Robins Air Force Base (Warner Robins)

The largest single-site industrial complex in Georgia. Per the official base website, Robins employs a workforce of almost 24,000 civilians, contractors, and military members; 13WMAZ reporting put the breakdown at "15,000 civilians and 6,000 military."

Moody Air Force Base (Valdosta)

Home of the 23rd Wing, including combat search and rescue. The New Georgia Encyclopedia reports more than 4,600 military and civilian personnel assigned to Moody on nearly 12,000 acres.

Naval Submarine Base Kings Bay (Camden County)
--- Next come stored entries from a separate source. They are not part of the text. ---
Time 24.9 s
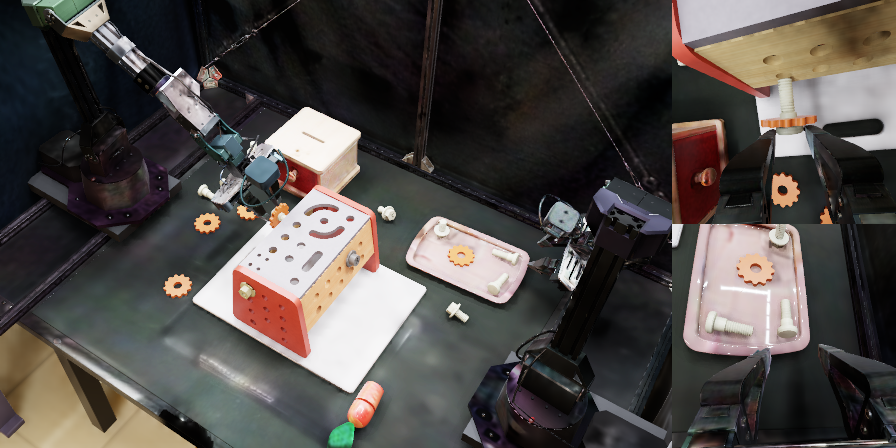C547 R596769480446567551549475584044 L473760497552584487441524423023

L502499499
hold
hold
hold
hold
East Coast home port of Ohio-class ballistic missile submarines. Per MyBaseGuide, NSB Kings Bay occupies about 16,000 acres and employs ~9,000 active-duty, civilian, and contract personnel; ~$1.2 billion local economic impact.

CDC Atlanta

Centers for Disease Control and Prevention. Historically employed approximately 13,000 people nationwide, with about 10,000 in Georgia as of 2024 (per CDC spokesperson Jason McDonald to Healthbeat). ⚠️ April 2025 federal reductions in force cut approximately 2,400 CDC positions, with another ~600 cut in August 2025, meaningfully reducing the Atlanta footprint as of 2026.
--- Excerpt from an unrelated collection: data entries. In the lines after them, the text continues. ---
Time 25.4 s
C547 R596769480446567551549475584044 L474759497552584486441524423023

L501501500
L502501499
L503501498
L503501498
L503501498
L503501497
Hartsfield-Jackson Atlanta International Airport

The world’s busiest passenger airport. Federal jurisdiction for security purposes — making any cannabis (medical card or not) found at TSA or in baggage a federal matter. ~63,000+ workers across airlines, ground handlers, TSA, FAA, food service, and contractors.

Marine Corps Logistics Base Albany

Major Black Belt-region federal employer; logistics hub for Marine Corps. Federal drug-testing applies.

UCMJ Article 112a — The Active-Duty Reality

For all federal-installation employees, federal contractors, and TSA-regulated airport workers, cannabis use of any form (including medical-card use) is grounds for termination, security-clearance revocation, and — for active-duty service members — court-martial under UCMJ Article 112a. The state medical-cannabis card provides no defense at any federal installation in Georgia.

SF-86 Continuous Evaluation

Federal-clearance holders are subject to ongoing SF-86 background updates and continuous-evaluation programs. Off-duty cannabis use that produces a positive THC test or is otherwise documented during the evaluation can trigger clearance review and potential revocation. Holders should not assume that off-duty use during weekends or vacations is private; the federal evaluation system can identify and act on it.

Federal Schedule III Wildcard

If federal cannabis rescheduling (Schedule III, pending administrative finalization since 2024) is finalized, federal drug-testing rules might shift. Schedule III cannabis would still be a controlled substance with workplace implications; the precise impact on federal-installation drug-testing is uncertain. Under current Schedule I status, the federal posture is unambiguous — cannabis is contraband at all federal installations.